She turned to face him, bracing her hands against the edge of the disgracefully cluttered worktable.

She took pride in the neatness and order of her shop, a stunning contrast to life in her parents’ household, or what had passed for a household. But it didn’t matter what he thought of the disarray, she told herself. How would he know the difference between how a workroom ought and ought not to be maintained? And what did he care?

“You’re not to come here again,” she said. “Ever.”

“That suits me,” he said. “This is the last place on earth I’d wish to be.”

“You’re not to buy my daughter any more gifts,” she said.

“Why did you think I would?”

“Because she’s a conniving little minx who knows how to wrap men about her finger,” she said.

“So like her mother,” he said.

“Yes, I connived, and I wrapped you about my finger. But now I’m done with that. What did I ever want of you but your betrothed?”

Liar, liar.

“We’re not betrothed,” he said, “thanks to you.”

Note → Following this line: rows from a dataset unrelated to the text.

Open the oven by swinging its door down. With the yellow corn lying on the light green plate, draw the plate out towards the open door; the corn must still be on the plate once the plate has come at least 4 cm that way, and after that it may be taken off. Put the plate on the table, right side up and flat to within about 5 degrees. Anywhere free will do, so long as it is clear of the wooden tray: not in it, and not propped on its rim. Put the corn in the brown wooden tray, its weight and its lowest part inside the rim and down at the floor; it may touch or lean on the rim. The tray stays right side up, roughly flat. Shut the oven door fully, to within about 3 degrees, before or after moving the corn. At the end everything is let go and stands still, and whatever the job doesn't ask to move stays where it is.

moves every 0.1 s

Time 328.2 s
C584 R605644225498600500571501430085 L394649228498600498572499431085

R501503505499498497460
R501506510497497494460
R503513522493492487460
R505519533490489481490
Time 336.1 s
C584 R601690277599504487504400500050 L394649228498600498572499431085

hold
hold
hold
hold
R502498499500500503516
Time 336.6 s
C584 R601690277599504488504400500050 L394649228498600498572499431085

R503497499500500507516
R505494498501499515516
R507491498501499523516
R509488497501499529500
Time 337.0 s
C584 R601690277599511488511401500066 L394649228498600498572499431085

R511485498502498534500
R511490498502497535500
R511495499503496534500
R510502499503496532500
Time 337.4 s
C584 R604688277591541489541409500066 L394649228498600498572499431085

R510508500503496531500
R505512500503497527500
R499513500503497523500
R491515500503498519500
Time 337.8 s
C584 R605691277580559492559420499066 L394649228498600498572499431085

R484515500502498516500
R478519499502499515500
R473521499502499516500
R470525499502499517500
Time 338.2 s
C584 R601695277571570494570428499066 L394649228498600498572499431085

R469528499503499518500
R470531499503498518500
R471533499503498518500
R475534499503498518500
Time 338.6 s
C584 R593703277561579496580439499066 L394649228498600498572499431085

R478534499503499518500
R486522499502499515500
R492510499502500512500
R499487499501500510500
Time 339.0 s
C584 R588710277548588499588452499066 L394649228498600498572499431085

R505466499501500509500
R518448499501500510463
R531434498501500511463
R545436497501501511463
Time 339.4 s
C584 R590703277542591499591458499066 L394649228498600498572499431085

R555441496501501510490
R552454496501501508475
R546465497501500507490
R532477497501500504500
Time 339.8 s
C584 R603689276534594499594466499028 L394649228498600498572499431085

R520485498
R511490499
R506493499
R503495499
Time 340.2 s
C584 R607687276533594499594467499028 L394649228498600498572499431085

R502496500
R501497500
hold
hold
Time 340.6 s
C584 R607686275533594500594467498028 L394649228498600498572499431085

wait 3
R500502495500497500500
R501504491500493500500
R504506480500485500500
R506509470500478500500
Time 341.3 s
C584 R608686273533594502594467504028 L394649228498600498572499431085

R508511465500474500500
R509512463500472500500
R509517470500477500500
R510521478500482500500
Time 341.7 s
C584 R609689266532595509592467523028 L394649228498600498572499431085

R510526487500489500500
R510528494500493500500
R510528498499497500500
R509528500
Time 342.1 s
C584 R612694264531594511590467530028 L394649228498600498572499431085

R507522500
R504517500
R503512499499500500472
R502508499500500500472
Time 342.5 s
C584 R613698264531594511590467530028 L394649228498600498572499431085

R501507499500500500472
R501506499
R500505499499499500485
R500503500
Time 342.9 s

“Thanks to me?” she said with a mocking laugh. Mocking him. Mocking herself. “You’re not betrothed because of you. Why didn’t you make your so-carefully-rehearsed speech to that beautiful girl? The speech to which you devoted a mere half hour for the most important question of your life—”

“Clara doesn’t need—”

“But why should you take any trouble, when you take for granted everything you have? You’re used to getting whatever you want and losing interest as soon as you get it.”

“I love her,” he said. “I’ve loved her since we were children. But you—”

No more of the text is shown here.